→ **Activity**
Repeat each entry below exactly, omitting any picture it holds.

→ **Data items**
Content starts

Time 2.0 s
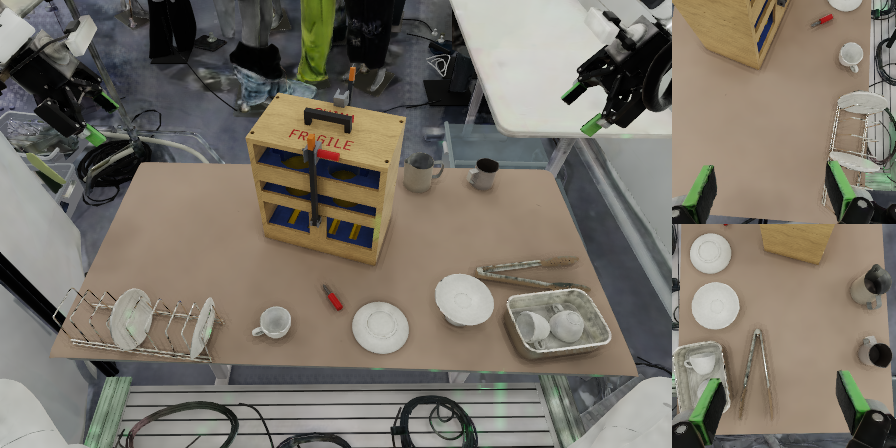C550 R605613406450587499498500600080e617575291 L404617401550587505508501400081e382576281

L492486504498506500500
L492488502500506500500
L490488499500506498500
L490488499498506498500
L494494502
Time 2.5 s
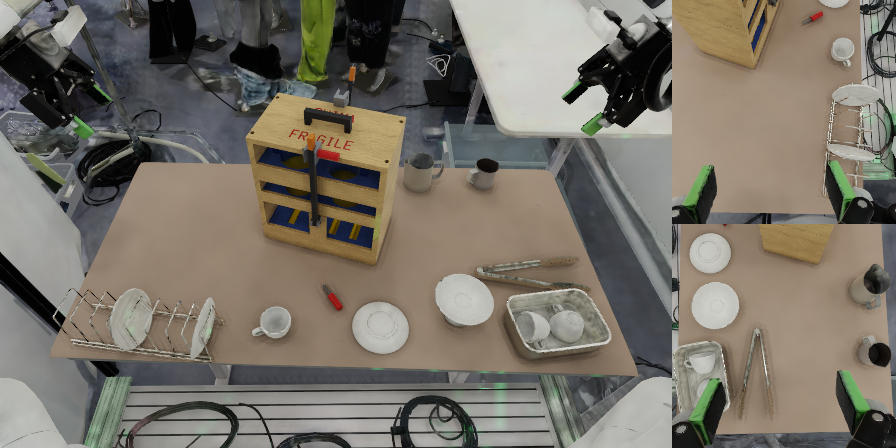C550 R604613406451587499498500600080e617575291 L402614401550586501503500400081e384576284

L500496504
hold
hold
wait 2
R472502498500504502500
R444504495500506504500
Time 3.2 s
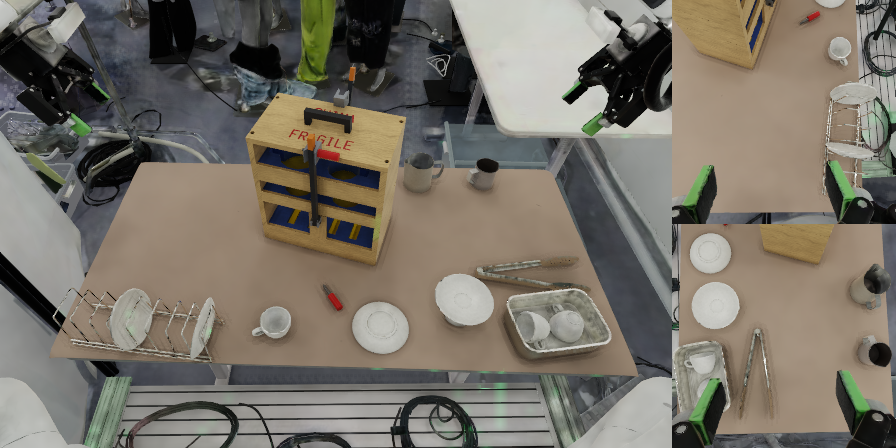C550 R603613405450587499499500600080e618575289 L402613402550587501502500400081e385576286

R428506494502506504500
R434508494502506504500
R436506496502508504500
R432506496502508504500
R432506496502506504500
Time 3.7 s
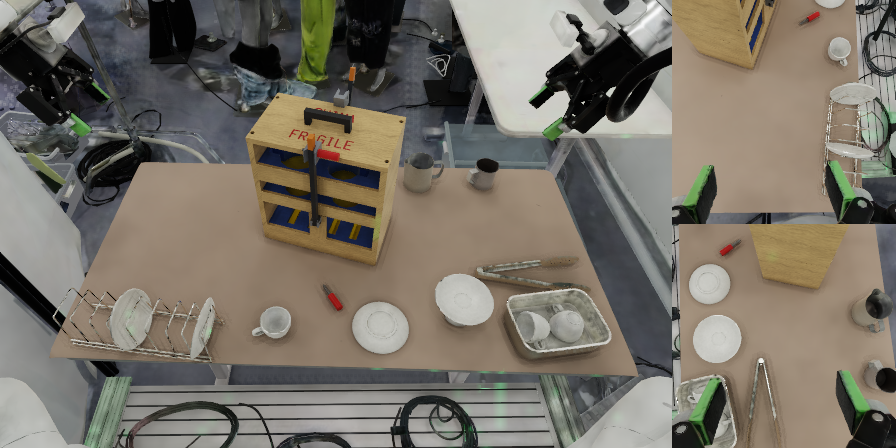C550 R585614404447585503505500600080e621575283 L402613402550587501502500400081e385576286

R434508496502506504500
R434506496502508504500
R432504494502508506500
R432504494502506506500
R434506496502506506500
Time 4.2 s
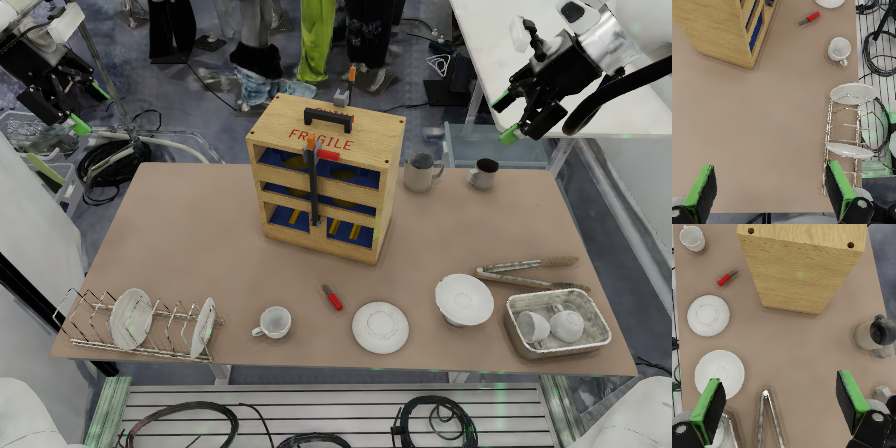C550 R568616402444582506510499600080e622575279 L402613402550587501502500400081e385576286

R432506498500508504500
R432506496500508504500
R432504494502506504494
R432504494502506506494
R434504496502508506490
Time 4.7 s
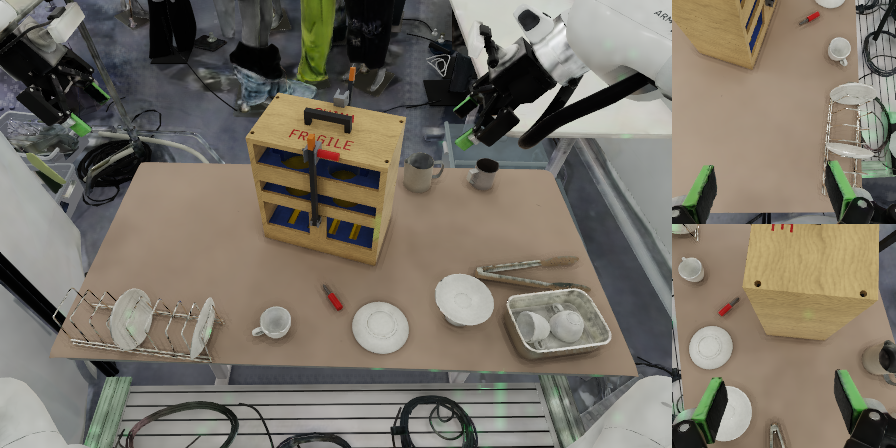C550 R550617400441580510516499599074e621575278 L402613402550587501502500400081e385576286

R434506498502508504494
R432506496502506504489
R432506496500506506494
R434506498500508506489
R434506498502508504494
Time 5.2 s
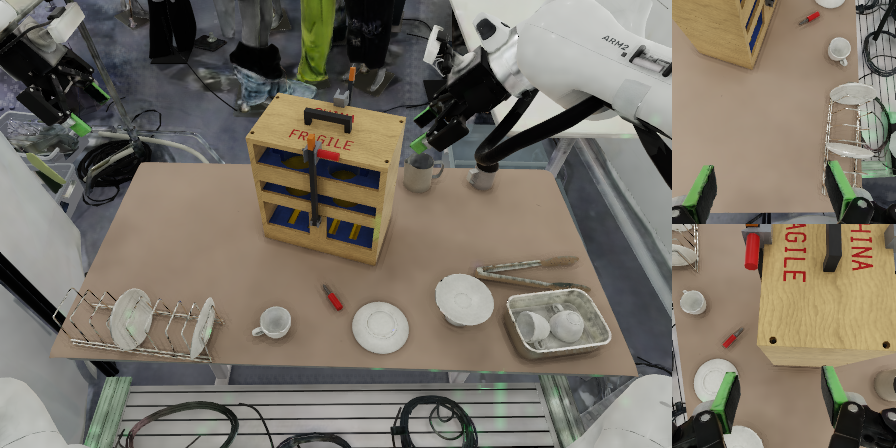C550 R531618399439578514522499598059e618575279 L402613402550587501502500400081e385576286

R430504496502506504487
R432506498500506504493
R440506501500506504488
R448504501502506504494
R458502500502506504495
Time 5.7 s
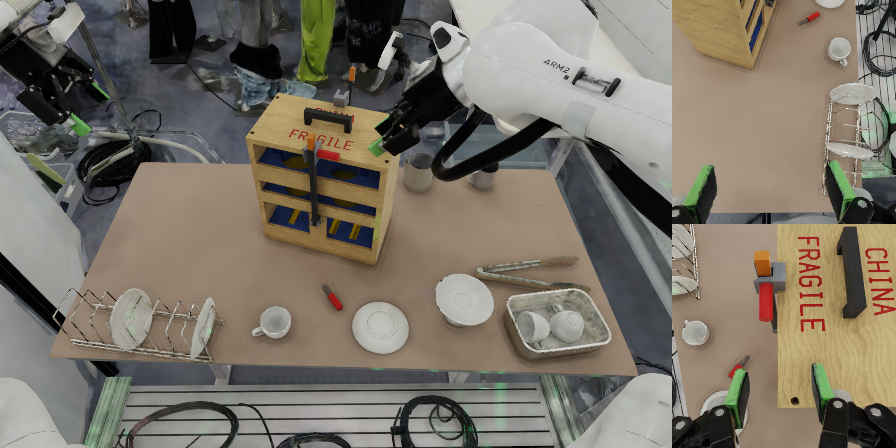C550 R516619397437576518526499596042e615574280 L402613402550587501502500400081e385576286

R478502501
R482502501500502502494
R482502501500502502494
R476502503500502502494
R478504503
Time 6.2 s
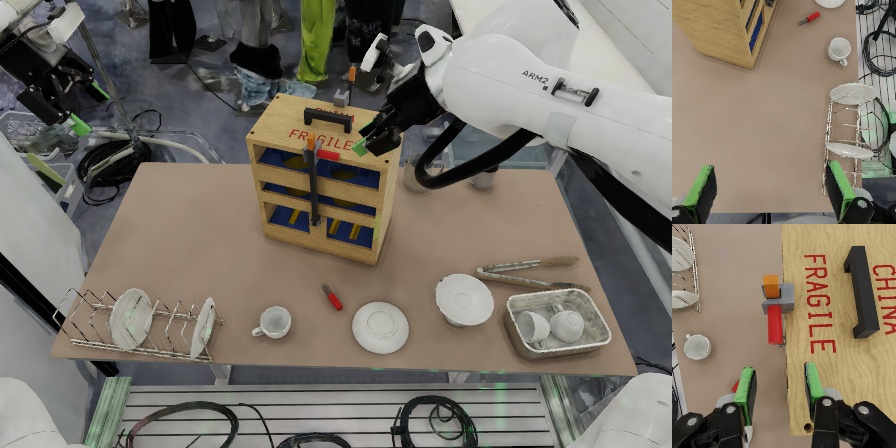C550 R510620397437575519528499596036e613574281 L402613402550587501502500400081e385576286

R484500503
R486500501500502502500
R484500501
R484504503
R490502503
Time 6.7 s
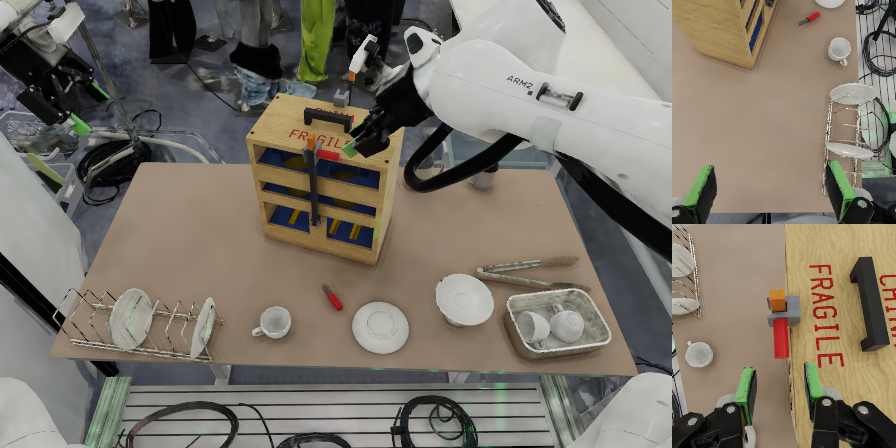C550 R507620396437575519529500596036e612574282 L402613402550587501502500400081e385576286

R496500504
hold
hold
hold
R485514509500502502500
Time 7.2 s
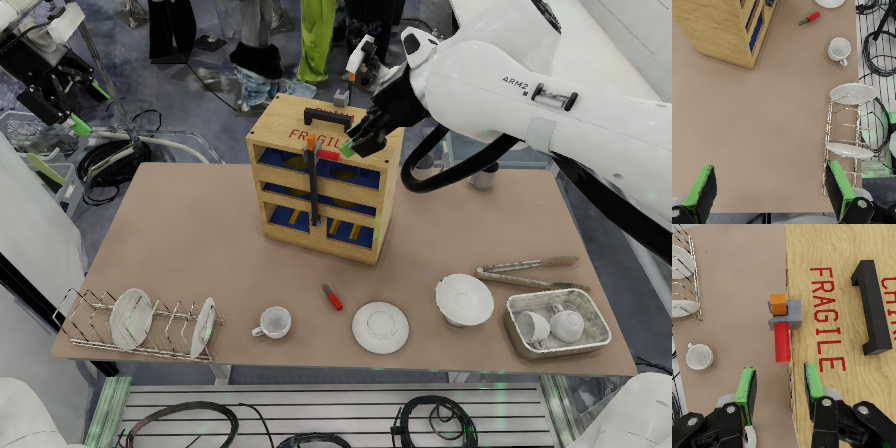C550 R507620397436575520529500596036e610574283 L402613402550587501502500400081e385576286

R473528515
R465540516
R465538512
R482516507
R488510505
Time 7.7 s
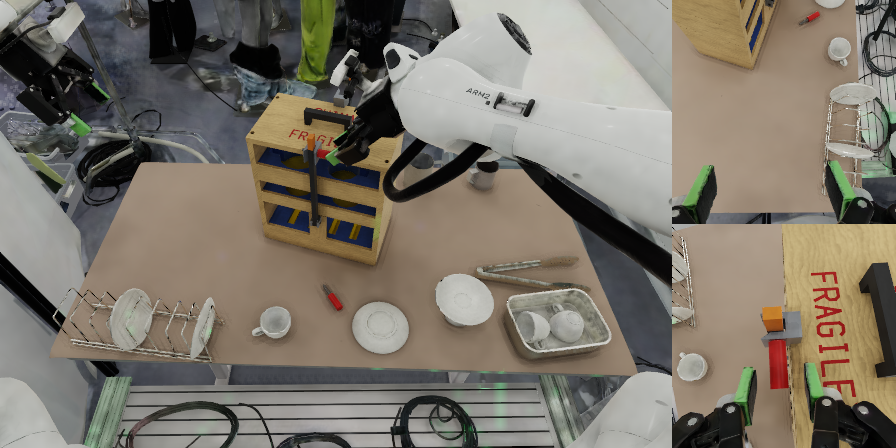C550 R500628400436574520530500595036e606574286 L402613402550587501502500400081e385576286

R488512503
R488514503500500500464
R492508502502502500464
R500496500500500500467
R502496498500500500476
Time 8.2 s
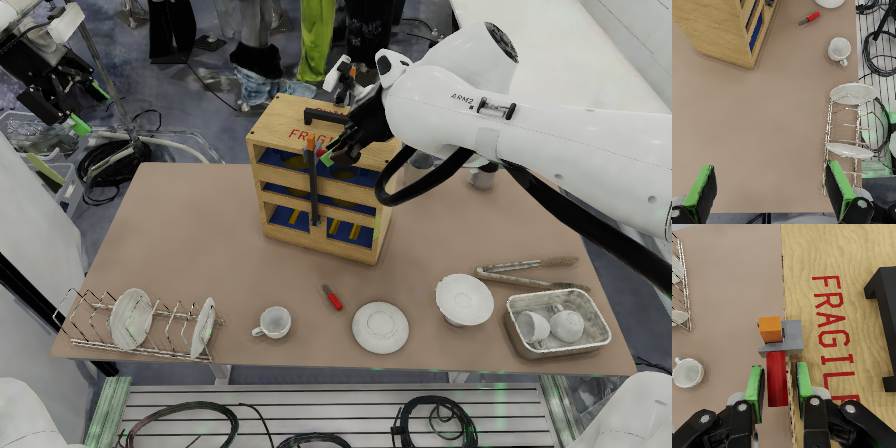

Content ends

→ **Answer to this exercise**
Time 2.0 s
C550 R605613406450587499498500600080e617575291 L404617401550587505508501400081e382576281

L492486504498506500500
L492488502500506500500
L490488499500506498500
L490488499498506498500
L494494502
Time 2.5 s
C550 R604613406451587499498500600080e617575291 L402614401550586501503500400081e384576284

L500496504
hold
hold
wait 2
R472502498500504502500
R444504495500506504500
Time 3.2 s
C550 R603613405450587499499500600080e618575289 L402613402550587501502500400081e385576286

R428506494502506504500
R434508494502506504500
R436506496502508504500
R432506496502508504500
R432506496502506504500
Time 3.7 s
C550 R585614404447585503505500600080e621575283 L402613402550587501502500400081e385576286

R434508496502506504500
R434506496502508504500
R432504494502508506500
R432504494502506506500
R434506496502506506500
Time 4.2 s
C550 R568616402444582506510499600080e622575279 L402613402550587501502500400081e385576286

R432506498500508504500
R432506496500508504500
R432504494502506504494
R432504494502506506494
R434504496502508506490
Time 4.7 s
C550 R550617400441580510516499599074e621575278 L402613402550587501502500400081e385576286

R434506498502508504494
R432506496502506504489
R432506496500506506494
R434506498500508506489
R434506498502508504494
Time 5.2 s
C550 R531618399439578514522499598059e618575279 L402613402550587501502500400081e385576286

R430504496502506504487
R432506498500506504493
R440506501500506504488
R448504501502506504494
R458502500502506504495
Time 5.7 s
C550 R516619397437576518526499596042e615574280 L402613402550587501502500400081e385576286

R478502501
R482502501500502502494
R482502501500502502494
R476502503500502502494
R478504503
Time 6.2 s
C550 R510620397437575519528499596036e613574281 L402613402550587501502500400081e385576286

R484500503
R486500501500502502500
R484500501
R484504503
R490502503
Time 6.7 s
C550 R507620396437575519529500596036e612574282 L402613402550587501502500400081e385576286

R496500504
hold
hold
hold
R485514509500502502500
Time 7.2 s
C550 R507620397436575520529500596036e610574283 L402613402550587501502500400081e385576286

R473528515
R465540516
R465538512
R482516507
R488510505
Time 7.7 s
C550 R500628400436574520530500595036e606574286 L402613402550587501502500400081e385576286

R488512503
R488514503500500500464
R492508502502502500464
R500496500500500500467
R502496498500500500476
Time 8.2 s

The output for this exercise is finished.